Localized keyhole pore prediction during laser powder bed fusion via multimodal process monitoring and X-ray radiography

Gorgannejad, Sanam; Martin, Aiden A.; Nicolino, Jenny W.; Strantza, Maria; Guss, Gabriel M.; Khairallah, Saad; Forien, Jean-Baptiste; Thampy, Vivek; Liu, Sen; Quan, Peiyu; Tassone, Christopher J.; Calta, Nicholas P.

doi:10.1016/j.addma.2023.103810

Title: Localized keyhole pore prediction during laser powder bed fusion via multimodal process monitoring and X-ray radiography

Journal Article · Wed Oct 04 00:00:00 EDT 2023 · Additive Manufacturing

DOI:https://doi.org/10.1016/j.addma.2023.103810· OSTI ID:2280478

^[1]; Martin, Aiden A. ^[1]; Nicolino, Jenny W. ^[1]; Strantza, Maria ^[1]; Guss, Gabriel M. ^[1]; Khairallah, Saad ^[1];

^[1]; Thampy, Vivek ^[2];

^[2]; Quan, Peiyu ^[2]; Tassone, Christopher J. ^[2]; Calta, Nicholas P. ^[1]

Lawrence Livermore National Laboratory (LLNL), Livermore, CA (United States)
SLAC National Accelerator Laboratory (SLAC), Menlo Park, CA (United States). Stanford Synchrotron Radiation Lightsource (SSRL)

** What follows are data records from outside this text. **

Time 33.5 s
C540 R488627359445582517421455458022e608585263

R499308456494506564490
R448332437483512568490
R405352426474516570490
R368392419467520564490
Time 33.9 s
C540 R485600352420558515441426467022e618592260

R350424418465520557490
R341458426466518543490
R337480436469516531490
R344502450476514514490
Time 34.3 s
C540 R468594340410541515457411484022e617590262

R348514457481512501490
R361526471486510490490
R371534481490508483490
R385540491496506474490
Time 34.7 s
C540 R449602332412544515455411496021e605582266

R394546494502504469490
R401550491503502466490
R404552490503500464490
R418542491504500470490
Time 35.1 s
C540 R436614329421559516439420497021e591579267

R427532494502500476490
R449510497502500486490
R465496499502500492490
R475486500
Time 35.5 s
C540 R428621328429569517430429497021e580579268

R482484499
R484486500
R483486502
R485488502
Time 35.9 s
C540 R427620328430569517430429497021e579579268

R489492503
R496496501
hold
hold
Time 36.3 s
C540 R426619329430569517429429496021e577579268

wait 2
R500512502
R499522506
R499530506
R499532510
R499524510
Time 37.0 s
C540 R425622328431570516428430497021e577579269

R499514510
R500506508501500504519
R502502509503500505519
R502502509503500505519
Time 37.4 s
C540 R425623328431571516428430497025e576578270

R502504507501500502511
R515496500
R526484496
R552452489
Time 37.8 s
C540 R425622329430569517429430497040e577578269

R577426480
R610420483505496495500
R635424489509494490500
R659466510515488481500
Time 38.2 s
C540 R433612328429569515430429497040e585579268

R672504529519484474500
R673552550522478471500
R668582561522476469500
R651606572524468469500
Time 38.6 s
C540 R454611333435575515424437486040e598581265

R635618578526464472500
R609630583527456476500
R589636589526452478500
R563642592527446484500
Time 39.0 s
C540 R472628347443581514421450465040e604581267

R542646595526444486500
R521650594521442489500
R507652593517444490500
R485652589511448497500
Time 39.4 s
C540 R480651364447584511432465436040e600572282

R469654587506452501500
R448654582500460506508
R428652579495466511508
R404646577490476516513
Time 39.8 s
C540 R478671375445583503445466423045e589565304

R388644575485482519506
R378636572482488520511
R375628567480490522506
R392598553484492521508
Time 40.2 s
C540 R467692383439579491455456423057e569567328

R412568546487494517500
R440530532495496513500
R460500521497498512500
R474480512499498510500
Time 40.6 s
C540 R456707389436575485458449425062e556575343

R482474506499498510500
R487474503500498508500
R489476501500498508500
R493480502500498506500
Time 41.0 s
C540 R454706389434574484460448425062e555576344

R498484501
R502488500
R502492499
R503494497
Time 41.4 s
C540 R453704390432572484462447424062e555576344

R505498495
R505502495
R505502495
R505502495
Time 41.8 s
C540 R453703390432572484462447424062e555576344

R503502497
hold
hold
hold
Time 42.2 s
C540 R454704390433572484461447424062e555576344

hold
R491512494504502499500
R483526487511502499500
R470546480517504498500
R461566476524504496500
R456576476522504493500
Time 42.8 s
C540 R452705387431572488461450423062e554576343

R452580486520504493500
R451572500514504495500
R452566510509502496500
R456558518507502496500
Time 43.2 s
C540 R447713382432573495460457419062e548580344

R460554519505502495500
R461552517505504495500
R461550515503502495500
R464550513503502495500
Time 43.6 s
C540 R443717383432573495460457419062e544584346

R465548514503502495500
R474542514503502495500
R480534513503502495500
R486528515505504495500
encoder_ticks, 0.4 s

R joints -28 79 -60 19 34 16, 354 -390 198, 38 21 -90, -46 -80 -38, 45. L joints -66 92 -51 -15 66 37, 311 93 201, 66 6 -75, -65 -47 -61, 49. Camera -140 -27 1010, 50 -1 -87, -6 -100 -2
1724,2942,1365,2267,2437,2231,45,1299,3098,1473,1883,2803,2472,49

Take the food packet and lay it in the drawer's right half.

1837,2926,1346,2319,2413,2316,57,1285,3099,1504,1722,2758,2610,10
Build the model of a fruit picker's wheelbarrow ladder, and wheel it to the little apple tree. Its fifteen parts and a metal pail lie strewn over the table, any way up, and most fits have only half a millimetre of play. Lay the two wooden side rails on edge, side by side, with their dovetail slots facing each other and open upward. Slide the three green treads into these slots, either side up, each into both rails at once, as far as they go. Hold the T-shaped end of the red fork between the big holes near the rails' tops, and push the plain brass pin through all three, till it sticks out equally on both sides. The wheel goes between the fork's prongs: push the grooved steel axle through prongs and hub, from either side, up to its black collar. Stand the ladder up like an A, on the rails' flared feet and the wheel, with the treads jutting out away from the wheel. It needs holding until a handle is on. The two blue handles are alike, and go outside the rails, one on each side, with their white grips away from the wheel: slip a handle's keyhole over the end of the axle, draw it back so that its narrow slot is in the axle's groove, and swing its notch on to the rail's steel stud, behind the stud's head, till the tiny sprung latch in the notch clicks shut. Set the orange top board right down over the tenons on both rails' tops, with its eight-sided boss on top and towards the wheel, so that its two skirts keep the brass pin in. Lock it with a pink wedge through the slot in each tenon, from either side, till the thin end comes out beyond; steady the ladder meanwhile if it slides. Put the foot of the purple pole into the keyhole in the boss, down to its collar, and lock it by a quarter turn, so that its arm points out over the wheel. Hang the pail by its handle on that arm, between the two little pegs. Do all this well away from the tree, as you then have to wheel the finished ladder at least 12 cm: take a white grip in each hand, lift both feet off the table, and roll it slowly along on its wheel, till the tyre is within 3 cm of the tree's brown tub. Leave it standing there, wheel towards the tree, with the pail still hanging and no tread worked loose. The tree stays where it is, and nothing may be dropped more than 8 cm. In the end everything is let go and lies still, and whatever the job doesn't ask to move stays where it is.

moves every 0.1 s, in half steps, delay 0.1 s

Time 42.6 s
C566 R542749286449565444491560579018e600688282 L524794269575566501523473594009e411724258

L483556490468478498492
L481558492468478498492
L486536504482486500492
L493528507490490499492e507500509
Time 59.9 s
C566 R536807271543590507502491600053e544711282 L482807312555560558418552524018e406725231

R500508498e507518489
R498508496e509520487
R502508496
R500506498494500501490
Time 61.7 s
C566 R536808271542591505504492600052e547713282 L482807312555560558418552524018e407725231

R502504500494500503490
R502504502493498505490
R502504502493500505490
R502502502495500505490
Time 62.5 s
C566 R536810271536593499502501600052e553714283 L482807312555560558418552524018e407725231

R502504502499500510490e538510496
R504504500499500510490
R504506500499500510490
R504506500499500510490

Systematic fault detection and control during laser powder bed fusion (L-PBF) has been a long-standing objective for system manufacturers and researchers in the additive manufacturing (AM) industry. This manuscript investigates a data fusion approach for detection of keyhole porosity formation during laser irradiation of Ti-6Al-4V substrates by concurrent recording of thermally induced optical emission measured using both off-axis and coaxial photodiode sensors, and acoustic emission. Subsurface defect formation was monitored via high-speed synchrotron X-ray imaging at 20,000 frames per second, enabling temporal registration of keyhole pore formation events to the monitoring signals at a resolution of 50 µs. We developed data fusion machine learning (ML) models for localized prediction of keyhole pore formation at various time scales ranging from 0.5 ms to 2 ms. The signal segments were featurized using two independent approaches: (1) power spectral density (PSD) and (2) highly comparative time series analysis (HCTSA) framework. The extracted features from different sensor modalities were fused together to construct a multimodal feature space and sequential feature selection was used to determine the most informative features for training the ML models. The predictive performance was evaluated for three classifying algorithms: Support Vector Machine (SVM), K-Nearest Neighbor (KNN), and Gaussian Naive Bayes (GNB). As a result, pore formation events were predicted with up to 0.95 F1-score, 1.0 recall and 0.94 accuracy. The most heavily weighted features indicate that model performance is chiefly governed by the acoustic monitoring signal, with a secondary contribution from the optical emission sensors.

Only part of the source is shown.